Зимой столики уносили в помещение, и «Горизонт» превращался в «коктейль-бар». Из всего разнообразия горячительных смесей местное население на протяжении многих лет выбирало привычное «водку с пивом». У лобнинцев постарше еще был жив в памяти прежний «Горизонт» – конца семидесятых – начала восьмидесятых, когда здесь размещалось сначала молодежное кафе с варениками, а потом пивной бар-«автопоилка». С утра до позднего вечера в «Горизонте» простаивали пенсионеры, студенты и «лица без определенных занятий», забаррикадировавшись от внешнего мира стеной пенных кружек. Когда в Лобнинске, как и во всей стране, стало тяжело с пивом (и с водкой тоже), к «Горизонту» выстраивалась длиннющая очередь.
– Чего дают? – интересовались взволнованные домохозяйки. – За чем очередь?
– Очередь, мамаша, до самого «Горизонта», – острили любители пива.
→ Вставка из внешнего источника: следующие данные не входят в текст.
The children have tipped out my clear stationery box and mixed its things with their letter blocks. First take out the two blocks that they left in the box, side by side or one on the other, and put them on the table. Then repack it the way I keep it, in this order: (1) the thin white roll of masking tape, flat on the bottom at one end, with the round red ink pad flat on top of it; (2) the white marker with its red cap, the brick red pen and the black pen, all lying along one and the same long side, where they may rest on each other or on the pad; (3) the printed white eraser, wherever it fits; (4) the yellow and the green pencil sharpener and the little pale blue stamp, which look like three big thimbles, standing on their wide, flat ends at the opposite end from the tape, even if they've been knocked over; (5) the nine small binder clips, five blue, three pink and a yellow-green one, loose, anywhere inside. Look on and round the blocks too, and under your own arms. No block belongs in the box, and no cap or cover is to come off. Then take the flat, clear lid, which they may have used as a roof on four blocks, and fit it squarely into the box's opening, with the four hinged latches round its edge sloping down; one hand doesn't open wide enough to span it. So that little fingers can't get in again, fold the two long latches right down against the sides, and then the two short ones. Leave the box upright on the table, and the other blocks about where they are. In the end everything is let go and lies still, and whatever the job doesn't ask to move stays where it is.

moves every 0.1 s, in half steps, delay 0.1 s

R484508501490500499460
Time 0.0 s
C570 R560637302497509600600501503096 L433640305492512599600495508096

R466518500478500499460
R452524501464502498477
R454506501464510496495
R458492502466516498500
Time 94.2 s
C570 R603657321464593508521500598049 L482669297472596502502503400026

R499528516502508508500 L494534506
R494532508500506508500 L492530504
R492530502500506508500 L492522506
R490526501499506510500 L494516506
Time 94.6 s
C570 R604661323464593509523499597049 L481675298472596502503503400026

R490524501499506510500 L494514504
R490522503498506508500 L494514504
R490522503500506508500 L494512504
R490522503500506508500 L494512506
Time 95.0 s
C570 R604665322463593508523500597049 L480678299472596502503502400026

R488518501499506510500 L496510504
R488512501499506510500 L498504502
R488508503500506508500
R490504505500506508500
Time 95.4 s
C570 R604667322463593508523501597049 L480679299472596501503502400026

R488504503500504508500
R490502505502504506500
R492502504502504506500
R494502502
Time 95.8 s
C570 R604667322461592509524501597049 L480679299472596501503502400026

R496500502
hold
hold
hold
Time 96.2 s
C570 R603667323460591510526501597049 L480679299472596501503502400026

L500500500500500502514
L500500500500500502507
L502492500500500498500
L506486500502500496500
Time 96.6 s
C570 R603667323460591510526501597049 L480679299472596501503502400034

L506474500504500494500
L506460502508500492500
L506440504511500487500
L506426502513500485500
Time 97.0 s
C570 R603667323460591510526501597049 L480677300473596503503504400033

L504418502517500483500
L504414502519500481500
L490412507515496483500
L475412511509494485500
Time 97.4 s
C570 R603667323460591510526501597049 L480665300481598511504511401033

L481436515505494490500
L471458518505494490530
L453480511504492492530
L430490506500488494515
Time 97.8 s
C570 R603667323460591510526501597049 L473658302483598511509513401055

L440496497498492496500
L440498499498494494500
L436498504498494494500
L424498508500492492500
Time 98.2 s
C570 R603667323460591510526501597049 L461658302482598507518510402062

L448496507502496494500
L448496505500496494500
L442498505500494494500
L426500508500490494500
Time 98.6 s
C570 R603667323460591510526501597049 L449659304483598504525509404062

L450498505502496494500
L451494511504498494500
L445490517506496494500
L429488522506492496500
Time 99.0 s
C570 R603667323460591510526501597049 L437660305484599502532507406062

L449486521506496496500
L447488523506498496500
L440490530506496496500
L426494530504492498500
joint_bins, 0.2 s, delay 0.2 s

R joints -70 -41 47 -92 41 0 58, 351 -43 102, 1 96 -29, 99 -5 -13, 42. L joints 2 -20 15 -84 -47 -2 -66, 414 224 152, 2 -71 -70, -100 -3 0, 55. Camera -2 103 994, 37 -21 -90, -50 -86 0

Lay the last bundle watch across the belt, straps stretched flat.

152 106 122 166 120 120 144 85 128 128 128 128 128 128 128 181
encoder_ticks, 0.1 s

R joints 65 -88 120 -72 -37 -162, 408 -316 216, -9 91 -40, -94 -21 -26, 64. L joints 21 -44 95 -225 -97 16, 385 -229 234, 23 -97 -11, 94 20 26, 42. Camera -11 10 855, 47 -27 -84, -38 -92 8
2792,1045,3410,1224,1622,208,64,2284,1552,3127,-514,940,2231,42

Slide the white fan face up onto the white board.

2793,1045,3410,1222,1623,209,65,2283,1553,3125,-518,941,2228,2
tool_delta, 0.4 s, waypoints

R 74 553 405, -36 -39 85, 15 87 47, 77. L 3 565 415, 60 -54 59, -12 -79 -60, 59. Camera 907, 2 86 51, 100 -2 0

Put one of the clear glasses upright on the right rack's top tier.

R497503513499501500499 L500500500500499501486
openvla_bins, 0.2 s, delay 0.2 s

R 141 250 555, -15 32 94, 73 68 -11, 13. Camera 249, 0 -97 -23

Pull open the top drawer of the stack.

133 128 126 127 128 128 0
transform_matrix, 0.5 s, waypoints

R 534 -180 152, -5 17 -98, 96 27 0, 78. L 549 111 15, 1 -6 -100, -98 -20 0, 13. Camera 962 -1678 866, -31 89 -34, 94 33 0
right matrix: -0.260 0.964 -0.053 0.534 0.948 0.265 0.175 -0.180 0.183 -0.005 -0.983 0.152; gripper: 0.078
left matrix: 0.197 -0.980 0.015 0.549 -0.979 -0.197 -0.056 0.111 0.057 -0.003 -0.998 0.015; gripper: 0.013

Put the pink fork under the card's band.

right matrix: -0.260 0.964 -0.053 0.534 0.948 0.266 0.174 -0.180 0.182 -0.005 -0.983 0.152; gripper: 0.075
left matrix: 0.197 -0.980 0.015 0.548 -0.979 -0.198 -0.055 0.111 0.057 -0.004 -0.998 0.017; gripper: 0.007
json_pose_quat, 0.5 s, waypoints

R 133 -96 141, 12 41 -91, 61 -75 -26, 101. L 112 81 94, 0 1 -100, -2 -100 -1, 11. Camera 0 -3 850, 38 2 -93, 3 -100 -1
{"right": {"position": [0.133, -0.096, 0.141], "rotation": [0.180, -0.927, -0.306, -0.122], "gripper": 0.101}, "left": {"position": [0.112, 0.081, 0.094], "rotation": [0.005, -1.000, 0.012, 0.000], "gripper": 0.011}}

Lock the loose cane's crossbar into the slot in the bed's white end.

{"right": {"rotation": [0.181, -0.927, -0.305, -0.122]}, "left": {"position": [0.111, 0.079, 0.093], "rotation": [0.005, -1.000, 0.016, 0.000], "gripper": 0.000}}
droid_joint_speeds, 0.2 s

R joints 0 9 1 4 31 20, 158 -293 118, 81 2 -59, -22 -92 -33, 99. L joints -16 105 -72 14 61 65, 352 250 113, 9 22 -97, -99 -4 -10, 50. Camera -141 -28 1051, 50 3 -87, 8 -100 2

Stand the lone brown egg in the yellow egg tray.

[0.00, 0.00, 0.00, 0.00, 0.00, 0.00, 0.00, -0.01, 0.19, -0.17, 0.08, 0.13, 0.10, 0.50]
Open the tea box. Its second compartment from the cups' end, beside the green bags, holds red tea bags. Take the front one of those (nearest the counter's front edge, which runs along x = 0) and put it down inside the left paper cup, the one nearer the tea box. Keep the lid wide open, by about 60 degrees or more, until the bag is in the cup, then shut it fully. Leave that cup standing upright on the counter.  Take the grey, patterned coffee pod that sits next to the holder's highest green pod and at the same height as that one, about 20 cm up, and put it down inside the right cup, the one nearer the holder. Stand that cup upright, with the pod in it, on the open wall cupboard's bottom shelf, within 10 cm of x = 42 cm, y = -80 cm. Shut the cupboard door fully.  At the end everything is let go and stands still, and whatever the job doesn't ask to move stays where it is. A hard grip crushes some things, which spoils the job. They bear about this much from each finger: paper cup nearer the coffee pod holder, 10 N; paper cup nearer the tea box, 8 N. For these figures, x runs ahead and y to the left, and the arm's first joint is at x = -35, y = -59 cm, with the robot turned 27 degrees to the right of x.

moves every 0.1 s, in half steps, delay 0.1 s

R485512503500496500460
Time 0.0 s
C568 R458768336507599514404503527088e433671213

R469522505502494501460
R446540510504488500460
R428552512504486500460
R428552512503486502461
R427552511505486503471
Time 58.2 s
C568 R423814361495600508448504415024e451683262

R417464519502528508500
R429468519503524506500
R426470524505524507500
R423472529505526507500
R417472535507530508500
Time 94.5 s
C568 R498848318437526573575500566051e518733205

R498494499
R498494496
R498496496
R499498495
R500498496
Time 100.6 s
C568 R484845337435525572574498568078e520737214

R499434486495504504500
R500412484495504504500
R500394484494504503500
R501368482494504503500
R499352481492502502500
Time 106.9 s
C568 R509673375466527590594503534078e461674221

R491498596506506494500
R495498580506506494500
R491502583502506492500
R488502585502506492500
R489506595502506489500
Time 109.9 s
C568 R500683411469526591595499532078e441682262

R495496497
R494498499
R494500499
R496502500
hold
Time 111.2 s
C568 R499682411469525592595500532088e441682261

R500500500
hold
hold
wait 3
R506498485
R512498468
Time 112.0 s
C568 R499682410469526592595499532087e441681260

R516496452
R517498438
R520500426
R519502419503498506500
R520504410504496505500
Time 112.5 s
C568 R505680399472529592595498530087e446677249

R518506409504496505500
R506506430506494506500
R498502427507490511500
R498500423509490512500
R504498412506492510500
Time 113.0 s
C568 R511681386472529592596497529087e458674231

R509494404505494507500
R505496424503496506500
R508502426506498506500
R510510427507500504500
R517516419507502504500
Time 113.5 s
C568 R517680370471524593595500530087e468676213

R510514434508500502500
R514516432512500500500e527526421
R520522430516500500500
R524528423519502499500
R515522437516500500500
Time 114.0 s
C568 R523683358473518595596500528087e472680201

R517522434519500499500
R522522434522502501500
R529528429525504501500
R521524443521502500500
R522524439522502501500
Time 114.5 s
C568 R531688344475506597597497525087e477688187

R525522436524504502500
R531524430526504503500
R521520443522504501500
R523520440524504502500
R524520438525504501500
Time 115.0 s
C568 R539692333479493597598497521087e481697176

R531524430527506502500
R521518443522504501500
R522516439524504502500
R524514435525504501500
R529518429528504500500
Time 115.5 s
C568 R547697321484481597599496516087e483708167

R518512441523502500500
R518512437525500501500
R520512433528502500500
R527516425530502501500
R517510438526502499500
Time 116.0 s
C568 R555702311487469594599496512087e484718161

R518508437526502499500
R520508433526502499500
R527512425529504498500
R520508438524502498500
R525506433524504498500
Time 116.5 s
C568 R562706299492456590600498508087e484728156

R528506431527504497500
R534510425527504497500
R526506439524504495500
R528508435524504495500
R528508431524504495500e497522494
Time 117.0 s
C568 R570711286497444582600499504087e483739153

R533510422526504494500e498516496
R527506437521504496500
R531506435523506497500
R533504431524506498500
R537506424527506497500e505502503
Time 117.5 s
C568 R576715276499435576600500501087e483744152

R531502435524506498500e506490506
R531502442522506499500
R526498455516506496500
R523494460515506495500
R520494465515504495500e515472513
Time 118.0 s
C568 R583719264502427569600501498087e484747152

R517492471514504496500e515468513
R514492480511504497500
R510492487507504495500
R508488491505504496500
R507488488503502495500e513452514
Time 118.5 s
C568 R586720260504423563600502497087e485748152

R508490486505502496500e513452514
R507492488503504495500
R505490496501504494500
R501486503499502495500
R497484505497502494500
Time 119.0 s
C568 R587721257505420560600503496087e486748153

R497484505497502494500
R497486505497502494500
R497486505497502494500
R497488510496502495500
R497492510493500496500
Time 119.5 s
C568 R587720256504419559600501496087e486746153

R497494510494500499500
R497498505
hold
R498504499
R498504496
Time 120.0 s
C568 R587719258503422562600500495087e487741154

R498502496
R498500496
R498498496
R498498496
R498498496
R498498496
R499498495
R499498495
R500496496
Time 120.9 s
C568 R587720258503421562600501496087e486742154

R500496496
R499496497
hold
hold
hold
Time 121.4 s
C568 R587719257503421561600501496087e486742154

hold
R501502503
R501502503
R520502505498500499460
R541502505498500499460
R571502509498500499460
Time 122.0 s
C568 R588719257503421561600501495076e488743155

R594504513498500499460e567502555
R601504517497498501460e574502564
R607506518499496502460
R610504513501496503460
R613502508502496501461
К пивным автоматам (в просторечии – «автопоилкам») продирались с боем. Торопливо бросали в щель скользкие монетки. 15 копеек – половина кружки пахучего «Ячменного колоса», еще 15 копеек – и кружка выворачивалась наружу густой и плотной пеной с лиловыми разводами. У автоматов набирали сразу по семь – десять кружек и несли их в охапке, прижимая к себе, как букет тюльпанов, к отвоеванным пространствам на переполненных столиках.
У самого окна находился отдельный стол, за которым собиралась особая каста «блатных». «Откинувшиеся» с зоны мужики не спеша потягивали пивко за игрой в «сику» или в «очко». Компанию им составляли сонные дамы с заплывшими глазами и засохшей блевотиной на вязаных кофточках. Время от времени «блатные» наводили в баре «порядок». Среди любителей кислого пива непременно попадался какой-нибудь либерал-бунтарь с самиздатовским Алешковским в руке или непризнанный поэт-авангардист, пробующий местную аудиторию на прочность строки. Они всегда первыми принимали удар. Спустя минуту в «Горизонте» уже было не разобрать, где диссидент-разночинец, а где мастеровой после станковой смены. Разлетались и падали тела и кружки. Осколки стекла торчали из пенно-кровавых лужиц, а среди этой разухабистой молотильни азартно ползала по полу тетя Рая, спешно подбирая рассыпанные кем-то монетки.